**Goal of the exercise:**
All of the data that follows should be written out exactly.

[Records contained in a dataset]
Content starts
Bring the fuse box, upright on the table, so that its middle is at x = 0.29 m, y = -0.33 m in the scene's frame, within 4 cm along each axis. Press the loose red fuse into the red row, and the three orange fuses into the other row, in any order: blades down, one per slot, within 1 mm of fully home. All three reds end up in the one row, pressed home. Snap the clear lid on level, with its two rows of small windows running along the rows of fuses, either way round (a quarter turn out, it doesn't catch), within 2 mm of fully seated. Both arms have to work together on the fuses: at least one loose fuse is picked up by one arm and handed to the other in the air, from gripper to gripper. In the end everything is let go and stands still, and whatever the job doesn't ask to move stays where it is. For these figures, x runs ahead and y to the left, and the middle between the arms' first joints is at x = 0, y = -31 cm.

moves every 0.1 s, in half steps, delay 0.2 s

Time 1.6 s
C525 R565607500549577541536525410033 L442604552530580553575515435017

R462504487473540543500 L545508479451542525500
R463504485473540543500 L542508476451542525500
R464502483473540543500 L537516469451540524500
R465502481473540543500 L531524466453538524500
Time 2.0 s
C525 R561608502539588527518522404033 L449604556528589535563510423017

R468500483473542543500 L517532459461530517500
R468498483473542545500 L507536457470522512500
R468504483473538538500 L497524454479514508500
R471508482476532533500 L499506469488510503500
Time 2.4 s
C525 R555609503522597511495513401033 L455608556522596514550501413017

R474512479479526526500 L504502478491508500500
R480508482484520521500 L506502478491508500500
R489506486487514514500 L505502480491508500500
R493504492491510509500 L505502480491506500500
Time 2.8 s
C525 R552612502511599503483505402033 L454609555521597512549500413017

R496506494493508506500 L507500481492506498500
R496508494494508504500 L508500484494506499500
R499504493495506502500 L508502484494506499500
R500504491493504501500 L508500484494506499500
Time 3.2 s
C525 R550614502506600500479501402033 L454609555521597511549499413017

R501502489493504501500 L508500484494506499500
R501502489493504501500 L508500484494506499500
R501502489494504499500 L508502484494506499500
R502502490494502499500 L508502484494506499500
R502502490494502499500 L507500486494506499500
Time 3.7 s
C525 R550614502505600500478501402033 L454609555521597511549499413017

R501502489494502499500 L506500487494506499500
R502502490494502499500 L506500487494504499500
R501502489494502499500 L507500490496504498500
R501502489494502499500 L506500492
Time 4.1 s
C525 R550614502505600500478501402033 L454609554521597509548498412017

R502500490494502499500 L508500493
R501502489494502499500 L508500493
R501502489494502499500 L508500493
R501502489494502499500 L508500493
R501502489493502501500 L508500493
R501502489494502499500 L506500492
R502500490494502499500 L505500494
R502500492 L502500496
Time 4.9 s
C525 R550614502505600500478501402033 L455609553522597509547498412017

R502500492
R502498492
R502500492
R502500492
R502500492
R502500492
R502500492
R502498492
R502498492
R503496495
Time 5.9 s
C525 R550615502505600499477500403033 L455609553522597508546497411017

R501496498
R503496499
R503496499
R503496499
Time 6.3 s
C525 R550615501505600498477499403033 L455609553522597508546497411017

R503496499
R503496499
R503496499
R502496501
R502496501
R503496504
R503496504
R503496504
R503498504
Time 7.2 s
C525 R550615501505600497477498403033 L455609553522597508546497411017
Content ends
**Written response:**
Bring the fuse box, upright on the table, so that its middle is at x = 0.29 m, y = -0.33 m in the scene's frame, within 4 cm along each axis. Press the loose red fuse into the red row, and the three orange fuses into the other row, in any order: blades down, one per slot, within 1 mm of fully home. All three reds end up in the one row, pressed home. Snap the clear lid on level, with its two rows of small windows running along the rows of fuses, either way round (a quarter turn out, it doesn't catch), within 2 mm of fully seated. Both arms have to work together on the fuses: at least one loose fuse is picked up by one arm and handed to the other in the air, from gripper to gripper. In the end everything is let go and stands still, and whatever the job doesn't ask to move stays where it is. For these figures, x runs ahead and y to the left, and the middle between the arms' first joints is at x = 0, y = -31 cm.

moves every 0.1 s, in half steps, delay 0.2 s

Time 1.6 s
C525 R565607500549577541536525410033 L442604552530580553575515435017

R462504487473540543500 L545508479451542525500
R463504485473540543500 L542508476451542525500
R464502483473540543500 L537516469451540524500
R465502481473540543500 L531524466453538524500
Time 2.0 s
C525 R561608502539588527518522404033 L449604556528589535563510423017

R468500483473542543500 L517532459461530517500
R468498483473542545500 L507536457470522512500
R468504483473538538500 L497524454479514508500
R471508482476532533500 L499506469488510503500
Time 2.4 s
C525 R555609503522597511495513401033 L455608556522596514550501413017

R474512479479526526500 L504502478491508500500
R480508482484520521500 L506502478491508500500
R489506486487514514500 L505502480491508500500
R493504492491510509500 L505502480491506500500
Time 2.8 s
C525 R552612502511599503483505402033 L454609555521597512549500413017

R496506494493508506500 L507500481492506498500
R496508494494508504500 L508500484494506499500
R499504493495506502500 L508502484494506499500
R500504491493504501500 L508500484494506499500
Time 3.2 s
C525 R550614502506600500479501402033 L454609555521597511549499413017

R501502489493504501500 L508500484494506499500
R501502489493504501500 L508500484494506499500
R501502489494504499500 L508502484494506499500
R502502490494502499500 L508502484494506499500
R502502490494502499500 L507500486494506499500
Time 3.7 s
C525 R550614502505600500478501402033 L454609555521597511549499413017

R501502489494502499500 L506500487494506499500
R502502490494502499500 L506500487494504499500
R501502489494502499500 L507500490496504498500
R501502489494502499500 L506500492
Time 4.1 s
C525 R550614502505600500478501402033 L454609554521597509548498412017

R502500490494502499500 L508500493
R501502489494502499500 L508500493
R501502489494502499500 L508500493
R501502489494502499500 L508500493
R501502489493502501500 L508500493
R501502489494502499500 L506500492
R502500490494502499500 L505500494
R502500492 L502500496
Time 4.9 s
C525 R550614502505600500478501402033 L455609553522597509547498412017

R502500492
R502498492
R502500492
R502500492
R502500492
R502500492
R502500492
R502498492
R502498492
R503496495
Time 5.9 s
C525 R550615502505600499477500403033 L455609553522597508546497411017

R501496498
R503496499
R503496499
R503496499
Time 6.3 s
C525 R550615501505600498477499403033 L455609553522597508546497411017

R503496499
R503496499
R503496499
R502496501
R502496501
R503496504
R503496504
R503496504
R503498504
Time 7.2 s
C525 R550615501505600497477498403033 L455609553522597508546497411017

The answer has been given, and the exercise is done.